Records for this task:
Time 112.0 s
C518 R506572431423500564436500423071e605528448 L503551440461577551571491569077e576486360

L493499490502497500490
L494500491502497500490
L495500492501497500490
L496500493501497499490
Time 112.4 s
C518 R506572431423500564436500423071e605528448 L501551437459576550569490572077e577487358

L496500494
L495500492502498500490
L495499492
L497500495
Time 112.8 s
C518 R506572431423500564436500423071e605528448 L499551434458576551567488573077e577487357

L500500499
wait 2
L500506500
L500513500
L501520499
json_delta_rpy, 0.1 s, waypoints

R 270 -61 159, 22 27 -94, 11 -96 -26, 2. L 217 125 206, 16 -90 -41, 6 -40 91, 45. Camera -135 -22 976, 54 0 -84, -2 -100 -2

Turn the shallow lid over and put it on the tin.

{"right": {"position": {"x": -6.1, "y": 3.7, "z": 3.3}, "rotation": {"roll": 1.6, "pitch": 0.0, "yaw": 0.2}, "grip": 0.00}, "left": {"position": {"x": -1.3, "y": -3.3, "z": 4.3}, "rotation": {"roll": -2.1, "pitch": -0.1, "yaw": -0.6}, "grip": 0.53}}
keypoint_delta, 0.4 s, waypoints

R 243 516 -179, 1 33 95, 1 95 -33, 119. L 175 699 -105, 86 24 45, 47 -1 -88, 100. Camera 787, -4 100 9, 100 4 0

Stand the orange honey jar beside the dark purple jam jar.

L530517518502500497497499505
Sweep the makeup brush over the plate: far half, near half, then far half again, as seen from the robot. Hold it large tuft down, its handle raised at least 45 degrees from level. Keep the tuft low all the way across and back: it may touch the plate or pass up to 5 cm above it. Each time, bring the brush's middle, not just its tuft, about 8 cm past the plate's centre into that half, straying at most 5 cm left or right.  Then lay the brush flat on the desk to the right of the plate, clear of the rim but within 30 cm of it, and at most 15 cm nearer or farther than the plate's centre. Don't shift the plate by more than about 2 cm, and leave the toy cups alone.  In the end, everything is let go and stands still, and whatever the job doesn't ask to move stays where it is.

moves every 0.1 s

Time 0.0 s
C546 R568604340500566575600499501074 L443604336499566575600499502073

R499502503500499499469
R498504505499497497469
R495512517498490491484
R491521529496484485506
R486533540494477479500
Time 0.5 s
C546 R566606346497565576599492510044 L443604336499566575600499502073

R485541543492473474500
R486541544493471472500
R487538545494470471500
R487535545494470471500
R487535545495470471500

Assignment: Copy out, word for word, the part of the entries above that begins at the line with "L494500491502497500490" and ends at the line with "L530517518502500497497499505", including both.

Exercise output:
L494500491502497500490
L495500492501497500490
L496500493501497499490
Time 112.4 s
C518 R506572431423500564436500423071e605528448 L501551437459576550569490572077e577487358

L496500494
L495500492502498500490
L495499492
L497500495
Time 112.8 s
C518 R506572431423500564436500423071e605528448 L499551434458576551567488573077e577487357

L500500499
wait 2
L500506500
L500513500
L501520499
json_delta_rpy, 0.1 s, waypoints

R 270 -61 159, 22 27 -94, 11 -96 -26, 2. L 217 125 206, 16 -90 -41, 6 -40 91, 45. Camera -135 -22 976, 54 0 -84, -2 -100 -2

Turn the shallow lid over and put it on the tin.

{"right": {"position": {"x": -6.1, "y": 3.7, "z": 3.3}, "rotation": {"roll": 1.6, "pitch": 0.0, "yaw": 0.2}, "grip": 0.00}, "left": {"position": {"x": -1.3, "y": -3.3, "z": 4.3}, "rotation": {"roll": -2.1, "pitch": -0.1, "yaw": -0.6}, "grip": 0.53}}
keypoint_delta, 0.4 s, waypoints

R 243 516 -179, 1 33 95, 1 95 -33, 119. L 175 699 -105, 86 24 45, 47 -1 -88, 100. Camera 787, -4 100 9, 100 4 0

Stand the orange honey jar beside the dark purple jam jar.

L530517518502500497497499505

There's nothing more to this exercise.